Histopathological findings
The head of the excised tissue was histologically covered with stratified columnar epithelium mixed with goblet cells and squamous metaplasia. Dense collagenous tissue was located beneath the epithelium, where a collection of degenerated elastic fibers was intermingled. Unexpectedly, the body of the excised tissue contained a peripheral nerve in the subepithelial stroma surrounded by a number of dilated neovessels and collagen fibers. The body of the excised tissue also contained mature adipose cells and collagen fibers.

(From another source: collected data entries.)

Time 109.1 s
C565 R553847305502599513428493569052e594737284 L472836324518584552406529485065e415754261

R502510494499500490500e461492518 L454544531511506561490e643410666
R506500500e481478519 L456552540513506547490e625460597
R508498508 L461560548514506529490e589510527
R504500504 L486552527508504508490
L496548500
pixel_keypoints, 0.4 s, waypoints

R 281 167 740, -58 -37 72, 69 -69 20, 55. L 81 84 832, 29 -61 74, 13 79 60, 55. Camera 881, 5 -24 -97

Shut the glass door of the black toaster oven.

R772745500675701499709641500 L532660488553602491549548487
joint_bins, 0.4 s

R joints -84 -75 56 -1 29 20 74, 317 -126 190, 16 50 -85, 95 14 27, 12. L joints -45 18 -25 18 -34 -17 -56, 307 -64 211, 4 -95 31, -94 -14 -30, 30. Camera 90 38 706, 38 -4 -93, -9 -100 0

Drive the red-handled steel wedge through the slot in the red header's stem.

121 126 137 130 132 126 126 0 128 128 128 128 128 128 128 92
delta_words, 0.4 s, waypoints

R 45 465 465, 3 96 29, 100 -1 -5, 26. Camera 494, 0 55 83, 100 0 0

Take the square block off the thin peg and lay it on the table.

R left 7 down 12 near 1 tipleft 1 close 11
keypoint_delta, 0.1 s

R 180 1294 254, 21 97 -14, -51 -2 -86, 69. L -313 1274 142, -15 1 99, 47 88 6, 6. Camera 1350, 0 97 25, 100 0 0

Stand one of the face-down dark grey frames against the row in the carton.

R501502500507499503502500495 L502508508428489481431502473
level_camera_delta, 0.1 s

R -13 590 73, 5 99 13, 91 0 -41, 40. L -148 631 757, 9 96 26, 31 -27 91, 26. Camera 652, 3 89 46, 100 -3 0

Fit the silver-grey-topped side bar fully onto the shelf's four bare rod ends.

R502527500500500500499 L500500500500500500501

Immunohistochemistry for Ki67, a cell proliferation marker, was further confirmed. Briefly, the slide was dewaxed, rehydrated, and rinsed in phosphate-buffered saline twice for 10 min. As a pretreatment, microwave-based antigen retrieval was performed in 10 mM citrate buffer. The slide was treated with 3% hydrogen peroxide and normal goat serum. Sections were incubated with anti-Ki67 antibody. Positive signals were visualized using 3, 3 -diaminobendizine as a substrate. Hematoxylin staining was conducted for nuclear staining. Cells were examined using a Biorevo BZ-9000 microscope. Ki67 was immunopositive in the nuclei of pterygial epithelial cells and neovascular endothelial cells but not in the connective tissue, the adipose tissue, or the peripheral nerve.

In conclusion, the development of the present case would thus be attributable to the etiology common to primary pterygium but modified to some extent by non-proliferative residual dermoid tissue.